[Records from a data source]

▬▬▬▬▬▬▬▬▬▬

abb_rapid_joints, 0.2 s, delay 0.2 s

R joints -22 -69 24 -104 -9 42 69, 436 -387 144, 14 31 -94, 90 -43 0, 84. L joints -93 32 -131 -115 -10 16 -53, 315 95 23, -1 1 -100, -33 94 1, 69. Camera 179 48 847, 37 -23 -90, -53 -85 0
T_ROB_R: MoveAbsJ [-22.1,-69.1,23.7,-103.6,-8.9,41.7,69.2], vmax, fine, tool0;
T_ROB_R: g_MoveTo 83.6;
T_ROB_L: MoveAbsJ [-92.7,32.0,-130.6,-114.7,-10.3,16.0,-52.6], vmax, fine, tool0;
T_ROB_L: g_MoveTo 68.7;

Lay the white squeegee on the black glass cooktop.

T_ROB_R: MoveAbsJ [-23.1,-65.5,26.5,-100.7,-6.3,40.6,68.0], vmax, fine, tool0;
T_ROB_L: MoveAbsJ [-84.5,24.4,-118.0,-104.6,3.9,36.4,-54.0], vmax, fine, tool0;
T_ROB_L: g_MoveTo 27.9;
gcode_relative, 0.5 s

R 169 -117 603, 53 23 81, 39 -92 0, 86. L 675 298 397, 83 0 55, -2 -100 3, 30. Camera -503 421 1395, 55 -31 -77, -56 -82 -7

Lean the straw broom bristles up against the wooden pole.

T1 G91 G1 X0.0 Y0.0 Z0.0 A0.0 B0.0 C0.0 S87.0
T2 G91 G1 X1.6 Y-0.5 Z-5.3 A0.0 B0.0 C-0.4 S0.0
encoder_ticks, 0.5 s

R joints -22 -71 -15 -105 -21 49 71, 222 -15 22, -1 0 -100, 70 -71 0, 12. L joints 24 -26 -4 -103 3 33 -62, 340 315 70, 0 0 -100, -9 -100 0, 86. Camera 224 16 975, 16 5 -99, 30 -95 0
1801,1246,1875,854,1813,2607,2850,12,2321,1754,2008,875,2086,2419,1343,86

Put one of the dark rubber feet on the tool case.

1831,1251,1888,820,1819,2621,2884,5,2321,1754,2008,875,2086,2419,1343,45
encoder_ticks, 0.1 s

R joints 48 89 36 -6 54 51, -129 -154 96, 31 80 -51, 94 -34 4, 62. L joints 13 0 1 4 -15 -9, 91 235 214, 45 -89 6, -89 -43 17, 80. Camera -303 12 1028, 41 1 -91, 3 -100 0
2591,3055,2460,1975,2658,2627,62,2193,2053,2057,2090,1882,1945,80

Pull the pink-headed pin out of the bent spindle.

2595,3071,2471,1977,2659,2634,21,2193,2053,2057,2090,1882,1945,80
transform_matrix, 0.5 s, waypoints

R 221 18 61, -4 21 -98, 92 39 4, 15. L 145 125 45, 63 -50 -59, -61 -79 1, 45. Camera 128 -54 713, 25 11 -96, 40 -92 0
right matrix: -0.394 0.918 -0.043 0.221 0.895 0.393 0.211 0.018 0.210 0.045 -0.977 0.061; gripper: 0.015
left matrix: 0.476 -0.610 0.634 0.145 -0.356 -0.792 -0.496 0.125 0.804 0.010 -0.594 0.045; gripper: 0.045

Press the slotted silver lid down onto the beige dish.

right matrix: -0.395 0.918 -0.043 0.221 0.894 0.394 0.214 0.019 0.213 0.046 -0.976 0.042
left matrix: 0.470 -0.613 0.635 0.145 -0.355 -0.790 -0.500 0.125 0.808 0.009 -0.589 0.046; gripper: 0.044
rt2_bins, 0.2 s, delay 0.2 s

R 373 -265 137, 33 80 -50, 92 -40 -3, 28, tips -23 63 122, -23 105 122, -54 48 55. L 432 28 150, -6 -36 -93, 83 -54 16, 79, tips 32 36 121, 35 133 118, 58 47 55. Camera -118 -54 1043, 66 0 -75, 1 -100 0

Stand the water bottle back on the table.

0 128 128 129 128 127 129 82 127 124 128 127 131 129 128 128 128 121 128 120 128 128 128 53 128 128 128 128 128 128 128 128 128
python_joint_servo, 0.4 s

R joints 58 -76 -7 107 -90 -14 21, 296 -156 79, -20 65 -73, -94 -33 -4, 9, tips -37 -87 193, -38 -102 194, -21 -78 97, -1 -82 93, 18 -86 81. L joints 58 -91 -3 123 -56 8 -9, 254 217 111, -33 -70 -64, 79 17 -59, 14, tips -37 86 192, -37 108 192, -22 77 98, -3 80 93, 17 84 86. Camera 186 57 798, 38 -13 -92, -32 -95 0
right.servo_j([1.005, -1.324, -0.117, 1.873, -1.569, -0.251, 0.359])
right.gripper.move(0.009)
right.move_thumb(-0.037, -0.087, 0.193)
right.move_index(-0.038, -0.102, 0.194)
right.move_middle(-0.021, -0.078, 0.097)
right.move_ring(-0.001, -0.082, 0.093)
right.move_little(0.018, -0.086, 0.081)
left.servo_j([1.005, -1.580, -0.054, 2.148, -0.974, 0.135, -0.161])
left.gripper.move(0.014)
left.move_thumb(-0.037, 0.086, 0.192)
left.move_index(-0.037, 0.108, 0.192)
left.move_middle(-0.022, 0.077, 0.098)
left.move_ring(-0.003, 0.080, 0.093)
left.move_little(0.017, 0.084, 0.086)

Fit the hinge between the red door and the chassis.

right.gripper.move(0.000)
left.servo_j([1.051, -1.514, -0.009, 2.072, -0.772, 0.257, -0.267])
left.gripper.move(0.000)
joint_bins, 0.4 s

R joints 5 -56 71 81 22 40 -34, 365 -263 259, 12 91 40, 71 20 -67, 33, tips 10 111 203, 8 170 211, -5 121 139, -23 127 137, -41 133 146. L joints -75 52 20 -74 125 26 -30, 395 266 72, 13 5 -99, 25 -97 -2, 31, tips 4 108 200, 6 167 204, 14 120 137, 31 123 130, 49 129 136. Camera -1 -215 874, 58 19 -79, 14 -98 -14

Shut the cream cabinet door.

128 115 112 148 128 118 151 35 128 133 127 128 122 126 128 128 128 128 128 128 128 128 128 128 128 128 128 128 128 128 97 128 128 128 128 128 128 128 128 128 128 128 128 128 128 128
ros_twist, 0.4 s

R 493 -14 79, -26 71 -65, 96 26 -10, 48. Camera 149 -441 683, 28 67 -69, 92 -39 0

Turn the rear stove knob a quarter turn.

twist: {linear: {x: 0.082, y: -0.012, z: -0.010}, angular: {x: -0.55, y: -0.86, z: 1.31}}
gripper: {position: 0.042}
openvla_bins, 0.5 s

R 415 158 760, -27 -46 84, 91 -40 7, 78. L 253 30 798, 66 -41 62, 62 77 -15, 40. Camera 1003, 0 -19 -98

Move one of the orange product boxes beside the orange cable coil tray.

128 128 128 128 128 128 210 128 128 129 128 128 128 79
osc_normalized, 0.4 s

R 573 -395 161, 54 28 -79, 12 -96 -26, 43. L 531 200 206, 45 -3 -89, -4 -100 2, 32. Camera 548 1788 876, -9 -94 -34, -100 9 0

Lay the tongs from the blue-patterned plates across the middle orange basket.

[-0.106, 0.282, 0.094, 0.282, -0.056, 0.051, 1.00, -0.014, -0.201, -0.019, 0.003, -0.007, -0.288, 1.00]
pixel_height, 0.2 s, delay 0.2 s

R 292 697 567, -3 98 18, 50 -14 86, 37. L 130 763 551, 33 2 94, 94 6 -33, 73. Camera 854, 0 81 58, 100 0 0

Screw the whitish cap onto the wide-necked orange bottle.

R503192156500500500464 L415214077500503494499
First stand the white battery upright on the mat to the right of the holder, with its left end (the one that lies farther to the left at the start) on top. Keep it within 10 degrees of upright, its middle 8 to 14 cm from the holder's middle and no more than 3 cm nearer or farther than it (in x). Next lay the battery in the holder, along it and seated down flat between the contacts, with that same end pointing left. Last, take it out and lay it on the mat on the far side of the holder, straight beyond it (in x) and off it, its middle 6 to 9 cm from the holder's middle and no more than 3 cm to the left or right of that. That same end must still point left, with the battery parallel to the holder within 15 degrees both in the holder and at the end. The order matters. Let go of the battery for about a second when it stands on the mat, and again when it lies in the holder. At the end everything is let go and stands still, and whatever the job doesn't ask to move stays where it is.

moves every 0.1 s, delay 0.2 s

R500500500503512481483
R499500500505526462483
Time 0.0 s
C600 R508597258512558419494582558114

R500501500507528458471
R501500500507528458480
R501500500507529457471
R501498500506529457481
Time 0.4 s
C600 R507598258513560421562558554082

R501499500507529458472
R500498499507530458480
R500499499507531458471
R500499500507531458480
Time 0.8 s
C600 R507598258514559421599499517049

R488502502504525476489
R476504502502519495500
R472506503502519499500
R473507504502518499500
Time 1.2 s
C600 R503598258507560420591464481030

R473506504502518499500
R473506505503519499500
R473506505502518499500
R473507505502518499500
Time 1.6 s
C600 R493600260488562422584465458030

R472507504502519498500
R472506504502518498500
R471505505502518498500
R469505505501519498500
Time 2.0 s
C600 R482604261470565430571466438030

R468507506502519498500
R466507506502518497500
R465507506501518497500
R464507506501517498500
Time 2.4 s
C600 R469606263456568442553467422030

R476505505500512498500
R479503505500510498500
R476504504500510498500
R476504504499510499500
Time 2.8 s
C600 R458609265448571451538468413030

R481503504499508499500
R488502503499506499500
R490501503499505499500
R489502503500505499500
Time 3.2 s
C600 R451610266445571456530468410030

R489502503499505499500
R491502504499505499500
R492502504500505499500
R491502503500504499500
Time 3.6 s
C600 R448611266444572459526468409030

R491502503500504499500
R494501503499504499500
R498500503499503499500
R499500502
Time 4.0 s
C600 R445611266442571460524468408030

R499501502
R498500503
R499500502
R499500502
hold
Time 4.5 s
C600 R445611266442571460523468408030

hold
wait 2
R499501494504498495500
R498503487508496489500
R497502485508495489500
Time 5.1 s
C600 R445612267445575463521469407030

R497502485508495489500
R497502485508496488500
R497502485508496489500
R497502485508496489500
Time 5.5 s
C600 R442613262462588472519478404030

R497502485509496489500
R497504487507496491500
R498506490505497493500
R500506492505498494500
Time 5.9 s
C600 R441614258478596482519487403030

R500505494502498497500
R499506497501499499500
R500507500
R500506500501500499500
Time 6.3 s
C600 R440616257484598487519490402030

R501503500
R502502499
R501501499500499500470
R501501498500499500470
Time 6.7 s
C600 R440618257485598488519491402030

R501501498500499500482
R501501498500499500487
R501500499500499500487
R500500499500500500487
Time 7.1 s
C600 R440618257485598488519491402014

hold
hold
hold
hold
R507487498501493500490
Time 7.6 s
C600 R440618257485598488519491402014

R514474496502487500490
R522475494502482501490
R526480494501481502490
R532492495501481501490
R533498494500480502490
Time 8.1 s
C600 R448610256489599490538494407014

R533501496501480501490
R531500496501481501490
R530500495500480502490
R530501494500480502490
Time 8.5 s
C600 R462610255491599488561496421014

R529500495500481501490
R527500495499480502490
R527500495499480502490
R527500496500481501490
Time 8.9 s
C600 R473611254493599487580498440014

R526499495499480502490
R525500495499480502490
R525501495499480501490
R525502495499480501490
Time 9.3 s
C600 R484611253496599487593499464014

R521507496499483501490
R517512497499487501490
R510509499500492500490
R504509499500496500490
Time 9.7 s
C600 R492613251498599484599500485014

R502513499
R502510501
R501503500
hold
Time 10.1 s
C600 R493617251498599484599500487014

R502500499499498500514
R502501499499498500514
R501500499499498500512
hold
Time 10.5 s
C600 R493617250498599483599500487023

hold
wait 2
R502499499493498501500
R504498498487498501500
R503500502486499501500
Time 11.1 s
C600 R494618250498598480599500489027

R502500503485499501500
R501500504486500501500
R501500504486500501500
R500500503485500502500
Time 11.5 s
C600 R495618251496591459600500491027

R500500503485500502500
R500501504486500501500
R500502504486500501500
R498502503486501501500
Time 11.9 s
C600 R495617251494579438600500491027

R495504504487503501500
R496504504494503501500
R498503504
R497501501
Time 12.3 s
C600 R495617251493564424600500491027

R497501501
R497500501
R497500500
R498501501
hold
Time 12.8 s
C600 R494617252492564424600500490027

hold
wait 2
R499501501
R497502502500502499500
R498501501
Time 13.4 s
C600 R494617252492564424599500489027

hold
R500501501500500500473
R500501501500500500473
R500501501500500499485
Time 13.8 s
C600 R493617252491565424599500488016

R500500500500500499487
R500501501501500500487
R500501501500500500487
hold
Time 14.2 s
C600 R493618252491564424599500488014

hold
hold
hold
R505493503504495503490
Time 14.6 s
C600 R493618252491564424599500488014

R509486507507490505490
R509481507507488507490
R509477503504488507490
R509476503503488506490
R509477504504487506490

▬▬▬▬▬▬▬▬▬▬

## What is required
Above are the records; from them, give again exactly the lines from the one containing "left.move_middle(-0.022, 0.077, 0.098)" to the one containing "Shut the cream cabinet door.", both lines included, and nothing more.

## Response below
left.move_middle(-0.022, 0.077, 0.098)
left.move_ring(-0.003, 0.080, 0.093)
left.move_little(0.017, 0.084, 0.086)

Fit the hinge between the red door and the chassis.

right.gripper.move(0.000)
left.servo_j([1.051, -1.514, -0.009, 2.072, -0.772, 0.257, -0.267])
left.gripper.move(0.000)
joint_bins, 0.4 s

R joints 5 -56 71 81 22 40 -34, 365 -263 259, 12 91 40, 71 20 -67, 33, tips 10 111 203, 8 170 211, -5 121 139, -23 127 137, -41 133 146. L joints -75 52 20 -74 125 26 -30, 395 266 72, 13 5 -99, 25 -97 -2, 31, tips 4 108 200, 6 167 204, 14 120 137, 31 123 130, 49 129 136. Camera -1 -215 874, 58 19 -79, 14 -98 -14

Shut the cream cabinet door.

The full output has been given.